We are already seeing brave talk about how the euro could do very nicely if Greece withdrew from the common currency. It is even suggested that, if some of the other weaker countries reverted to their national currencies, the euro would have a better future.
However, things rarely work out so neatly. Currencies are ultimately matters of faith. No longer can you exchange a pound note for gold; like other currencies, the British pound is a piece of paper based on confidence that it can be freely traded and that it somehow contains intrinsic value. That confidence can rapidly fade for a new currency like the euro if its component parts start to slip away.

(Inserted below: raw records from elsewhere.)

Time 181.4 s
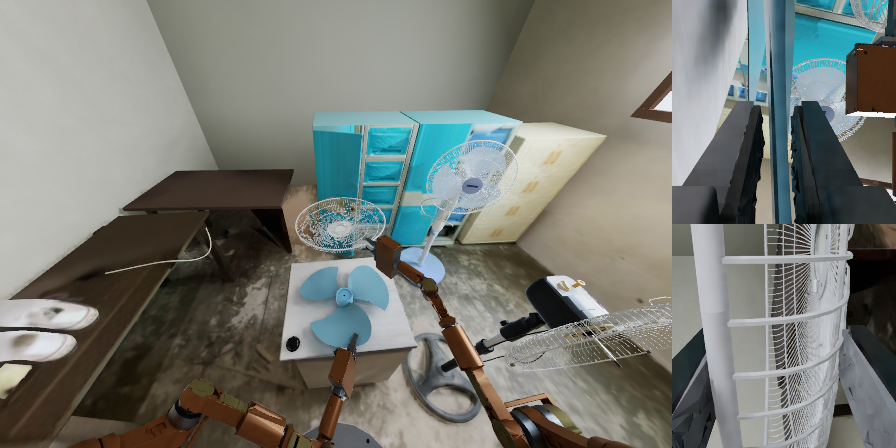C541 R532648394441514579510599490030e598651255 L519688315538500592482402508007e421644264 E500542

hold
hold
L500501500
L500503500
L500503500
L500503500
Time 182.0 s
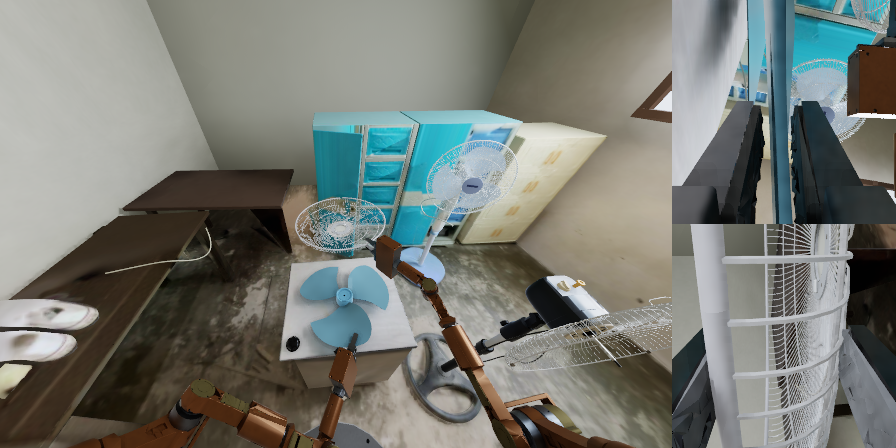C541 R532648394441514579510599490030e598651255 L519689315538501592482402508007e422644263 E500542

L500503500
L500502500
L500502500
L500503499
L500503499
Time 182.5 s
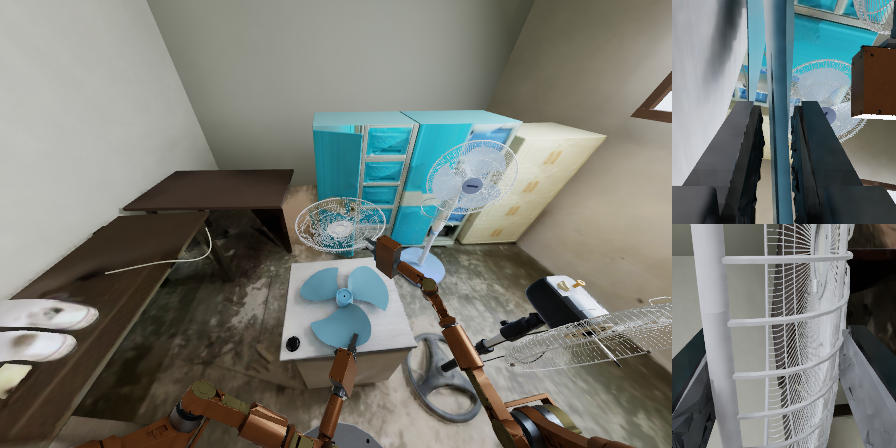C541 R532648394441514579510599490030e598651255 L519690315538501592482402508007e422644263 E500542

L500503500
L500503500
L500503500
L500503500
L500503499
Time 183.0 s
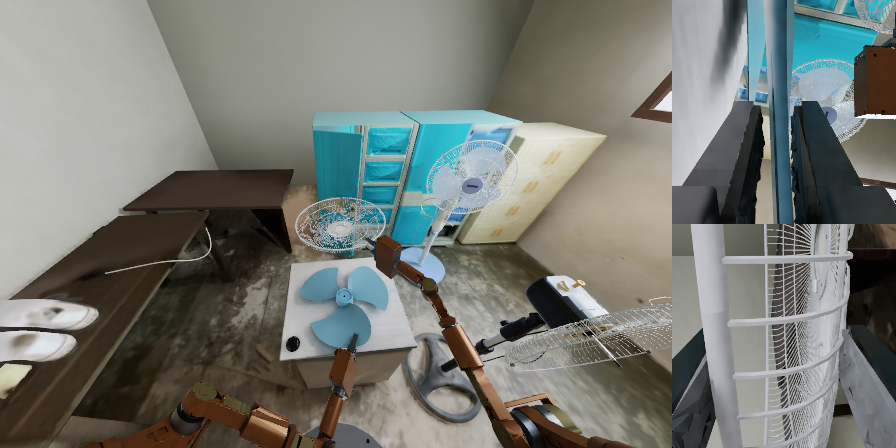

Meanwhile, the great European electorate appears to have rejected the gospel of austerity that has been the orthodoxy of policymakers from London to Berlin to Paris and Athens. In each of these places, electors in recent local and national elections have severely punished ruling parties who follow this line.
It also happens to be a line that equity investors like, and, as long as it holds, it explains why European stock markets have not fallen even further.
Where does this leave investors in places such as Hong Kong? The brave will already be trying to identify high-value European stocks whose price has fallen as they became entangled in the carnage. But even today, few of these are trading at truly bargain basement prices. The German market, for example, is still trading on an average price/earnings ratio of 12.
Yet there is nervousness in global markets and it has spread with little discrimination from battered Greece to New York and even Hong Kong. As ever, this presents buying opportunities because sentiment-driven markets quickly turn the other way.
Meanwhile, the best strategy for those on the sidelines of Europe is almost certainly to stay there.